< Números 21 >

1 Cuando el cananeo, el rey de Arad, quien habitaba en el Neguev, oyó que Israel iba por el camino de Atarim, combatió contra Israel y tomó cautivos de él.
Als de Kanaaniet, de koning van Harad, wonende tegen het zuiden, hoorde, dat Israel door den weg der verspieders kwam, zo streed hij tegen Israel, en hij voerde enige gevangenen uit denzelven gevankelijk weg.
2 Entonces Israel hizo voto a Yavé: Si en verdad entregas a este pueblo en mi mano, yo destruiré por completo sus ciudades.
Toen beloofde Israel den HEERE een gelofte, en zeide: Indien Gij dit volk geheel in mijn hand geeft, zo zal ik hun steden verbannen.
3 Yavé escuchó la voz de Israel y le entregó al cananeo. Los destruyó a ellos y a sus ciudades. Llamó aquel lugar Horma.
De HEERE dan verhoorde de stem van Israel, en gaf de Kanaanieten over; en hij verbande hen en hun steden; en hij noemde den naam dier plaats Horma.
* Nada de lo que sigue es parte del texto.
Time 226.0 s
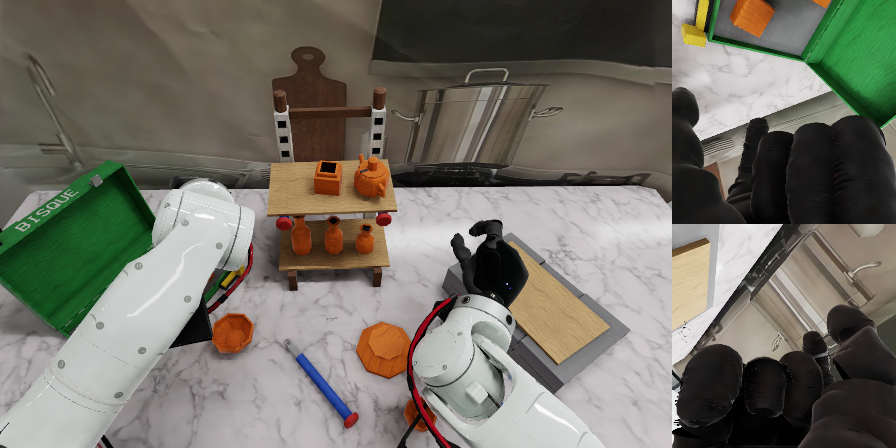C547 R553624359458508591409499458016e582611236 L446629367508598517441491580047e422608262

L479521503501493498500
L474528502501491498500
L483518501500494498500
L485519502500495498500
4 Salieron de la montaña Hor con dirección al mar Rojo para rodear la tierra de Edom. Pero en el camino el ánimo del pueblo se impacientó.
Toen reisden zij van den berg Hor, op den weg der Schelfzee, dat zij om het land der Edomieten heentogen; doch de ziel des volks werd verdrietig op dezen weg.
5 Entonces el pueblo habló contra ʼElohim y contra Moisés: ¿Por qué nos sacaron de Egipto para morir en el desierto? Pues no hay alimento ni agua, y detestamos esta miserable comida.
En het volk sprak tegen God en tegen Mozes: Waarom hebt gijlieden ons doen optrekken uit Egypte, opdat wij sterven zouden in de woestijn? Want hier is geen brood, ook geen water, en onze ziel walgt over dit zeer lichte brood.
6 Entonces Yavé envió entre el pueblo serpientes ardientes que mordían al pueblo. Murió mucha gente de Israel.
Toen zond de HEERE vurige slangen onder het volk, die beten het volk; en er stierf veel volks van Israel.
7 El pueblo fue a Moisés y dijeron: Pecamos al hablar contra Yavé y contra ti. ¡Habla con Yavé para que quite de nosotros las serpientes! Y Moisés oró por el pueblo.
Daarom kwam het volk tot Mozes, en zij zeiden: Wij hebben gezondigd, omdat wij tegen den HEERE en tegen u gesproken hebben; bid den HEERE, dat Hij deze slangen van ons wegneme. Toen bad Mozes voor het volk.
8 Yavé dijo a Moisés: Hazte una serpiente ardiente y ponla sobre un asta, y cualquiera que sea mordido y mire a ella, vivirá.
En de HEERE zeide tot Mozes: Maak u een vurige slang, en stel ze op een stang; en het zal geschieden, dat al wie gebeten is, als hij haar aanziet, zo zal hij leven.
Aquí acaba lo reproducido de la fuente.